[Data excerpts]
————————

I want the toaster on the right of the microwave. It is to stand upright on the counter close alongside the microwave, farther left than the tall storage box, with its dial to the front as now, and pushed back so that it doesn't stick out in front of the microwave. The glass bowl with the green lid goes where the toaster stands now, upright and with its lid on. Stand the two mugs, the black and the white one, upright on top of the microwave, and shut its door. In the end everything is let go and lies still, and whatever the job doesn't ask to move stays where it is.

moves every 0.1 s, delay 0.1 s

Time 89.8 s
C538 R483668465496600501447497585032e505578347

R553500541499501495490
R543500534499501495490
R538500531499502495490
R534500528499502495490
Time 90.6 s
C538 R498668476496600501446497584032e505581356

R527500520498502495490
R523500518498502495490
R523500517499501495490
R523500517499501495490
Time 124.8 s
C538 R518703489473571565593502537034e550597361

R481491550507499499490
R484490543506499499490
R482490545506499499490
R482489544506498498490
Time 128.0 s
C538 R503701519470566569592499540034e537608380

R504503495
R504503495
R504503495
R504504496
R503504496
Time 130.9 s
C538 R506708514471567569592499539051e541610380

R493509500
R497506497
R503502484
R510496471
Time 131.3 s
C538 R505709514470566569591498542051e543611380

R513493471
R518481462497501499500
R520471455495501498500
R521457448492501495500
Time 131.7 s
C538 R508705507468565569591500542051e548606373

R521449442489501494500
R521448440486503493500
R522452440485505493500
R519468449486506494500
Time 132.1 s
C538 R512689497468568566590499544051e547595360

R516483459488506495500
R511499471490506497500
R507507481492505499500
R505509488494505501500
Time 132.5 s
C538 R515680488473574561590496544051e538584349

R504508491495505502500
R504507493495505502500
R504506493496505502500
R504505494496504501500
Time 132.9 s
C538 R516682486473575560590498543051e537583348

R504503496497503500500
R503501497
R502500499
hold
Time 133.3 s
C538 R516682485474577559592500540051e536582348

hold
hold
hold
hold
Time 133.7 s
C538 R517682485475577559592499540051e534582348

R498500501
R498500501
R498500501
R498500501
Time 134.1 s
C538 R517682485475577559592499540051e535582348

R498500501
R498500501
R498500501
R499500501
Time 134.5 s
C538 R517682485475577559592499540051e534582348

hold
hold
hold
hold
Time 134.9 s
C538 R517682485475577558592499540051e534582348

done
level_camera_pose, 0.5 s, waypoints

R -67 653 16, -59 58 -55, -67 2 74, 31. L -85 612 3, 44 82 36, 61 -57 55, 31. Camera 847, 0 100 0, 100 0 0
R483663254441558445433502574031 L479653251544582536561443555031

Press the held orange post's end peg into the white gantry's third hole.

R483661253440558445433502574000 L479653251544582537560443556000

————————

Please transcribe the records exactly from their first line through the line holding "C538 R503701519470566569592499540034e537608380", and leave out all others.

I want the toaster on the right of the microwave. It is to stand upright on the counter close alongside the microwave, farther left than the tall storage box, with its dial to the front as now, and pushed back so that it doesn't stick out in front of the microwave. The glass bowl with the green lid goes where the toaster stands now, upright and with its lid on. Stand the two mugs, the black and the white one, upright on top of the microwave, and shut its door. In the end everything is let go and lies still, and whatever the job doesn't ask to move stays where it is.

moves every 0.1 s, delay 0.1 s

Time 89.8 s
C538 R483668465496600501447497585032e505578347

R553500541499501495490
R543500534499501495490
R538500531499502495490
R534500528499502495490
Time 90.6 s
C538 R498668476496600501446497584032e505581356

R527500520498502495490
R523500518498502495490
R523500517499501495490
R523500517499501495490
Time 124.8 s
C538 R518703489473571565593502537034e550597361

R481491550507499499490
R484490543506499499490
R482490545506499499490
R482489544506498498490
Time 128.0 s
C538 R503701519470566569592499540034e537608380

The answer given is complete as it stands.